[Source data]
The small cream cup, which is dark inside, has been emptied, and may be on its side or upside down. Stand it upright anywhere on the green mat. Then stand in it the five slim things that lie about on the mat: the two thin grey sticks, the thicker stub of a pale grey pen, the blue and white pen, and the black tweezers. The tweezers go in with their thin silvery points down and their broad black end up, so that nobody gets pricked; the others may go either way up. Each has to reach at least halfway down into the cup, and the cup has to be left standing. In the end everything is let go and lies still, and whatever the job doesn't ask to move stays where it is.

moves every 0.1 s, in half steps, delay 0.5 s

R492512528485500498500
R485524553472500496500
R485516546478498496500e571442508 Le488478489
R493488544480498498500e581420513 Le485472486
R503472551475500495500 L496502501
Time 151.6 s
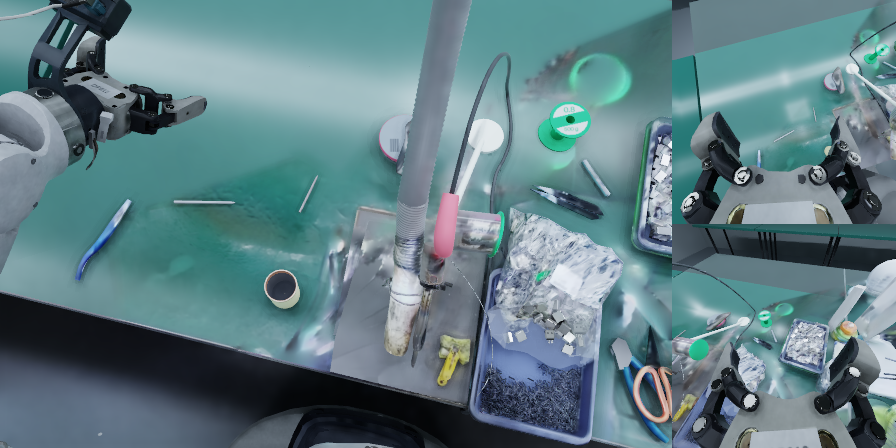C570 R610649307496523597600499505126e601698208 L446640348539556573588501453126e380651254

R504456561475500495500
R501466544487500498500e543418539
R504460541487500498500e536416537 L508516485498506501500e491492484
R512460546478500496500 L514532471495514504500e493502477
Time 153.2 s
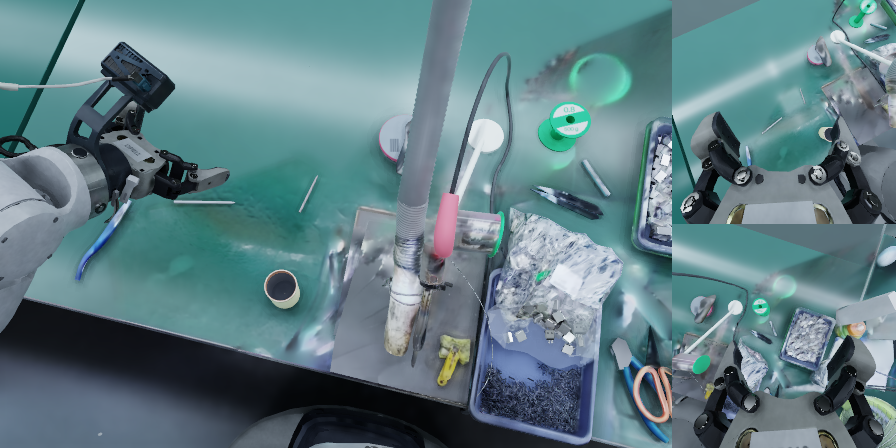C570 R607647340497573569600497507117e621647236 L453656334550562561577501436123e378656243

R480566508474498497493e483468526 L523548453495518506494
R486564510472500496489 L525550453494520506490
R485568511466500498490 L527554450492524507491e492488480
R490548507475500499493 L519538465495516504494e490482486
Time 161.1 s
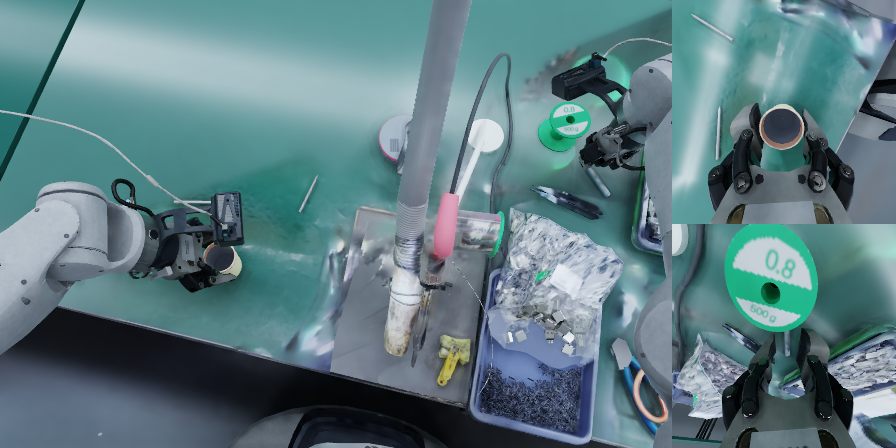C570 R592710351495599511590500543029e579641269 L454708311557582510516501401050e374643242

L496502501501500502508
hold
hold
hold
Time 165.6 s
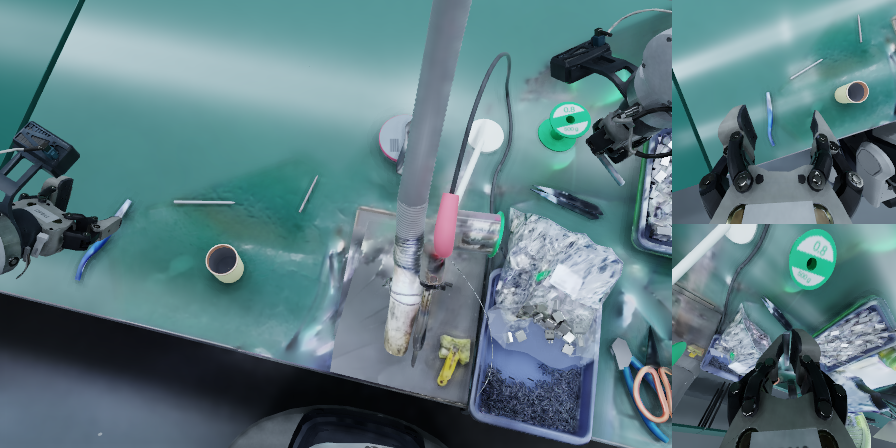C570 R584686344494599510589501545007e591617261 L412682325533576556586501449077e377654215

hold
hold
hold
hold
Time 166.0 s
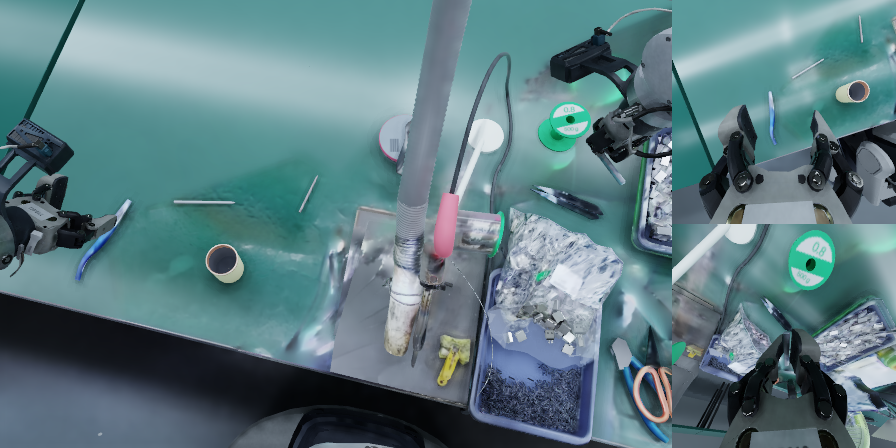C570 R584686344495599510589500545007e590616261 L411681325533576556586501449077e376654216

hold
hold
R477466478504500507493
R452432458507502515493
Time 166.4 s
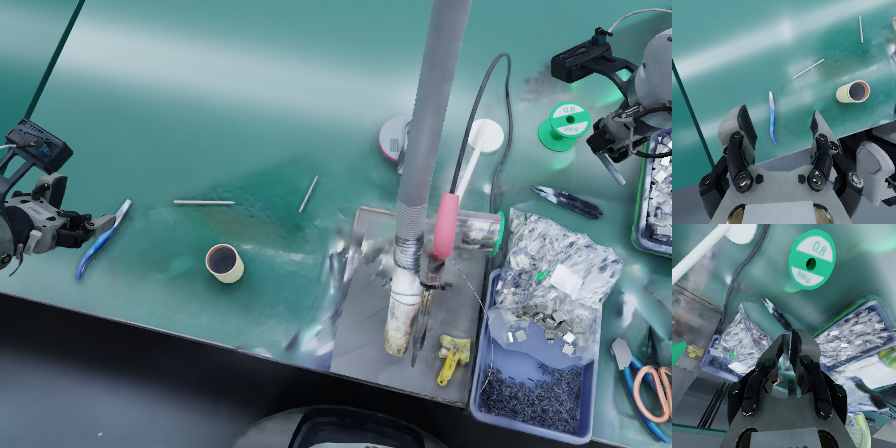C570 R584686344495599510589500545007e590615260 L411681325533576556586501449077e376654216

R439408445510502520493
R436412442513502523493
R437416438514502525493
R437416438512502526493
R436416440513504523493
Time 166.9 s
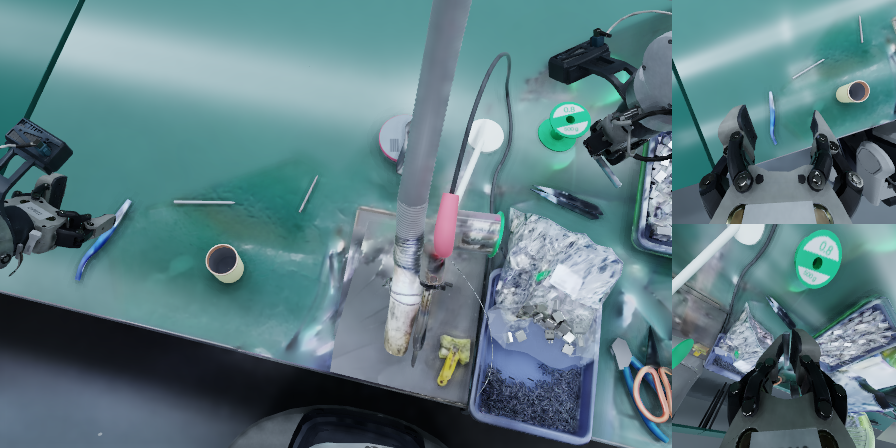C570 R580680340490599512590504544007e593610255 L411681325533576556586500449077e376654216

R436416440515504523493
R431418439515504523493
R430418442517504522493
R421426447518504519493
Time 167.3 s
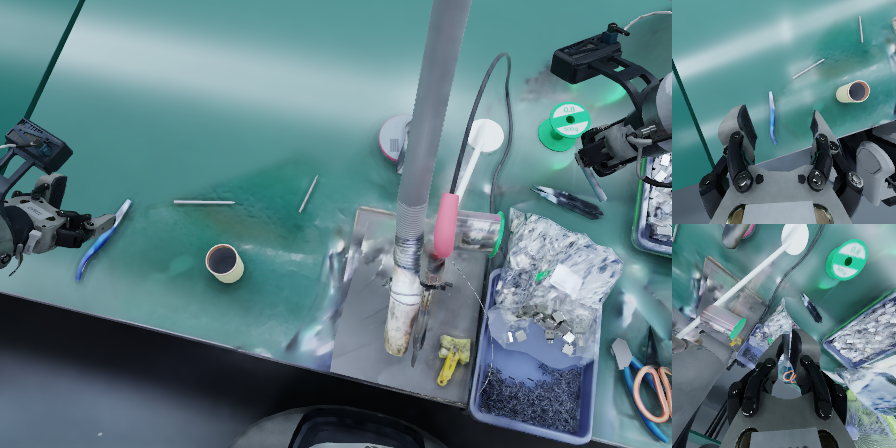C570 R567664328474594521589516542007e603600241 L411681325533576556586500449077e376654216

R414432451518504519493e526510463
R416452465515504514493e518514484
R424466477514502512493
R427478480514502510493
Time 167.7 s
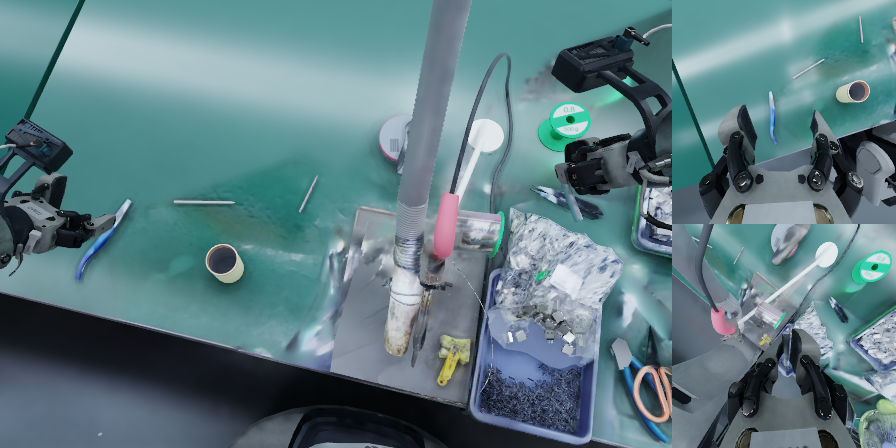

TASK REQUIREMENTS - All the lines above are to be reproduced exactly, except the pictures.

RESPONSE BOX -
The small cream cup, which is dark inside, has been emptied, and may be on its side or upside down. Stand it upright anywhere on the green mat. Then stand in it the five slim things that lie about on the mat: the two thin grey sticks, the thicker stub of a pale grey pen, the blue and white pen, and the black tweezers. The tweezers go in with their thin silvery points down and their broad black end up, so that nobody gets pricked; the others may go either way up. Each has to reach at least halfway down into the cup, and the cup has to be left standing. In the end everything is let go and lies still, and whatever the job doesn't ask to move stays where it is.

moves every 0.1 s, in half steps, delay 0.5 s

R492512528485500498500
R485524553472500496500
R485516546478498496500e571442508 Le488478489
R493488544480498498500e581420513 Le485472486
R503472551475500495500 L496502501
Time 151.6 s
C570 R610649307496523597600499505126e601698208 L446640348539556573588501453126e380651254

R504456561475500495500
R501466544487500498500e543418539
R504460541487500498500e536416537 L508516485498506501500e491492484
R512460546478500496500 L514532471495514504500e493502477
Time 153.2 s
C570 R607647340497573569600497507117e621647236 L453656334550562561577501436123e378656243

R480566508474498497493e483468526 L523548453495518506494
R486564510472500496489 L525550453494520506490
R485568511466500498490 L527554450492524507491e492488480
R490548507475500499493 L519538465495516504494e490482486
Time 161.1 s
C570 R592710351495599511590500543029e579641269 L454708311557582510516501401050e374643242

L496502501501500502508
hold
hold
hold
Time 165.6 s
C570 R584686344494599510589501545007e591617261 L412682325533576556586501449077e377654215

hold
hold
hold
hold
Time 166.0 s
C570 R584686344495599510589500545007e590616261 L411681325533576556586501449077e376654216

hold
hold
R477466478504500507493
R452432458507502515493
Time 166.4 s
C570 R584686344495599510589500545007e590615260 L411681325533576556586501449077e376654216

R439408445510502520493
R436412442513502523493
R437416438514502525493
R437416438512502526493
R436416440513504523493
Time 166.9 s
C570 R580680340490599512590504544007e593610255 L411681325533576556586500449077e376654216

R436416440515504523493
R431418439515504523493
R430418442517504522493
R421426447518504519493
Time 167.3 s
C570 R567664328474594521589516542007e603600241 L411681325533576556586500449077e376654216

R414432451518504519493e526510463
R416452465515504514493e518514484
R424466477514502512493
R427478480514502510493
Time 167.7 s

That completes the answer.